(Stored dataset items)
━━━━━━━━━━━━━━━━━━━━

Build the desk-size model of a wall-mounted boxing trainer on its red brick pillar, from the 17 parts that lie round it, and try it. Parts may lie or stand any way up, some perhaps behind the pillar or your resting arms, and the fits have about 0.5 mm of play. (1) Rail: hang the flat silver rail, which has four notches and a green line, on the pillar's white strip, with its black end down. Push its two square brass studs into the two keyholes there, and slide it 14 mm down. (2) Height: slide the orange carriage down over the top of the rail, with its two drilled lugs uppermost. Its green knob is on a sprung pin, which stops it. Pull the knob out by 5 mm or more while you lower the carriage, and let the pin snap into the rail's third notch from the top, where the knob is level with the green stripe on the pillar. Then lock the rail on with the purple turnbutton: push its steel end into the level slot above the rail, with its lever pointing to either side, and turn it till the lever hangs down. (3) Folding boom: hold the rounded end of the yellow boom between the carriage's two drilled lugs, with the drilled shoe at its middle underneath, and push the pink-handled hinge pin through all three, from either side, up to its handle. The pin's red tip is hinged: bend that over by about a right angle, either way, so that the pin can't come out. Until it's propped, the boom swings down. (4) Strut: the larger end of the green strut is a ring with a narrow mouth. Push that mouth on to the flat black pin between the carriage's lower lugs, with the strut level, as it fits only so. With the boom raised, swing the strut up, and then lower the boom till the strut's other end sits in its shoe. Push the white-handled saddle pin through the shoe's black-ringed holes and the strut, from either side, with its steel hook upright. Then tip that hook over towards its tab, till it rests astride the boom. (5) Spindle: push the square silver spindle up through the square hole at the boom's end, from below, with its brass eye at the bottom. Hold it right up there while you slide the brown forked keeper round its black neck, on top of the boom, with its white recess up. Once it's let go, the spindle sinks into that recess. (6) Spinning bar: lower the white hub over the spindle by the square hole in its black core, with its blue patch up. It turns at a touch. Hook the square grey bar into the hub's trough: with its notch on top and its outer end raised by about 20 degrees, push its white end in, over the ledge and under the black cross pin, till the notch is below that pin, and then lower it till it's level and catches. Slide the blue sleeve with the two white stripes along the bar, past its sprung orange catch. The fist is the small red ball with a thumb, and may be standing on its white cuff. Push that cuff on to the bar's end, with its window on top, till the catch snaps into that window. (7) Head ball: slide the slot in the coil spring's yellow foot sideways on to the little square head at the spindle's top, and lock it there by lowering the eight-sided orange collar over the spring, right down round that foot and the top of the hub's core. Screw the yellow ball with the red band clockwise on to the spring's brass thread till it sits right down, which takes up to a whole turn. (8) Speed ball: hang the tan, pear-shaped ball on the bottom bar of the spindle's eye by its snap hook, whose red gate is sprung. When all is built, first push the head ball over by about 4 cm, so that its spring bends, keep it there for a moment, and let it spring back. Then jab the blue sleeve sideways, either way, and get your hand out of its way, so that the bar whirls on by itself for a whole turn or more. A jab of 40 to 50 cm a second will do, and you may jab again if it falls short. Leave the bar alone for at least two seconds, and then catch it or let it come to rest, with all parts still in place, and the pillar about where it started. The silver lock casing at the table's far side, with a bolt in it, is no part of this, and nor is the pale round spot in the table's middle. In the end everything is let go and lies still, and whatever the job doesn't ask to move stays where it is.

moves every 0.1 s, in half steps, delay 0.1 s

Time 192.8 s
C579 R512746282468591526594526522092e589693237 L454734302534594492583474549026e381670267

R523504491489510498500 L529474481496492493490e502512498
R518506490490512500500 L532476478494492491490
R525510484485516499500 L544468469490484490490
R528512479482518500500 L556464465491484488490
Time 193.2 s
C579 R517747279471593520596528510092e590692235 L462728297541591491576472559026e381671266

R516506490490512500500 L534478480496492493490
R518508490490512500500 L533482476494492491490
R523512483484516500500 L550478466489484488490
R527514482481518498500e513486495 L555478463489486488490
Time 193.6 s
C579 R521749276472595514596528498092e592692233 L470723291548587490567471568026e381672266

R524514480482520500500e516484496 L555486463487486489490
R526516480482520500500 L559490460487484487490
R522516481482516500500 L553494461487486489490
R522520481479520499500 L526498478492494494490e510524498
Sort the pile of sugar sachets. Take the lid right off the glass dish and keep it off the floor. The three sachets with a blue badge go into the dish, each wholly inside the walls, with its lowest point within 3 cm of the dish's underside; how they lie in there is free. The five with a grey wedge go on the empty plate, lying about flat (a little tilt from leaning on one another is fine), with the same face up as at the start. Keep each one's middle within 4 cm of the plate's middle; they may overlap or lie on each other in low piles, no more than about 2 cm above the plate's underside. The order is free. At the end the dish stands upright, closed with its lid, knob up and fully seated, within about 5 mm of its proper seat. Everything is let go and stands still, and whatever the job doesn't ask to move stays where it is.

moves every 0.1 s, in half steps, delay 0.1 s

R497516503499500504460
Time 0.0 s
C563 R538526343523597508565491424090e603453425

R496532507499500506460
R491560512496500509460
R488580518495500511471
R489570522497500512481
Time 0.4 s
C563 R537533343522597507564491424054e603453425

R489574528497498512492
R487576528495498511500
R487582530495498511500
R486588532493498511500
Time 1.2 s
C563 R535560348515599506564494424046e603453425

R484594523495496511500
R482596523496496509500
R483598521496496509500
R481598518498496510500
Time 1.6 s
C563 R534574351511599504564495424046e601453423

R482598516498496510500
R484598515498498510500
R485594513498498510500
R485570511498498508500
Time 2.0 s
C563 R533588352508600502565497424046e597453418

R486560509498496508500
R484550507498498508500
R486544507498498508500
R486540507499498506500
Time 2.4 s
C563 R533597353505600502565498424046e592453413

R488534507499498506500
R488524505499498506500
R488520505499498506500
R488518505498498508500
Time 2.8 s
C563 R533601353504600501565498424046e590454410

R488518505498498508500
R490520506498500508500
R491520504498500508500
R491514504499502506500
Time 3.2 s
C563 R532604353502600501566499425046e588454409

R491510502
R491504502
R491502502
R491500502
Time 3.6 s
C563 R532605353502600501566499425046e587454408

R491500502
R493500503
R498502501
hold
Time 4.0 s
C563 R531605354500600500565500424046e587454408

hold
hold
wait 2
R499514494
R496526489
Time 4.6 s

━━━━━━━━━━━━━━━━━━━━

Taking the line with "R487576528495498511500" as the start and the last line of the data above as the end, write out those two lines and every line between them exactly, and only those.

R487576528495498511500
R487582530495498511500
R486588532493498511500
Time 1.2 s
C563 R535560348515599506564494424046e603453425

R484594523495496511500
R482596523496496509500
R483598521496496509500
R481598518498496510500
Time 1.6 s
C563 R534574351511599504564495424046e601453423

R482598516498496510500
R484598515498498510500
R485594513498498510500
R485570511498498508500
Time 2.0 s
C563 R533588352508600502565497424046e597453418

R486560509498496508500
R484550507498498508500
R486544507498498508500
R486540507499498506500
Time 2.4 s
C563 R533597353505600502565498424046e592453413

R488534507499498506500
R488524505499498506500
R488520505499498506500
R488518505498498508500
Time 2.8 s
C563 R533601353504600501565498424046e590454410

R488518505498498508500
R490520506498500508500
R491520504498500508500
R491514504499502506500
Time 3.2 s
C563 R532604353502600501566499425046e588454409

R491510502
R491504502
R491502502
R491500502
Time 3.6 s
C563 R532605353502600501566499425046e587454408

R491500502
R493500503
R498502501
hold
Time 4.0 s
C563 R531605354500600500565500424046e587454408

hold
hold
wait 2
R499514494
R496526489
Time 4.6 s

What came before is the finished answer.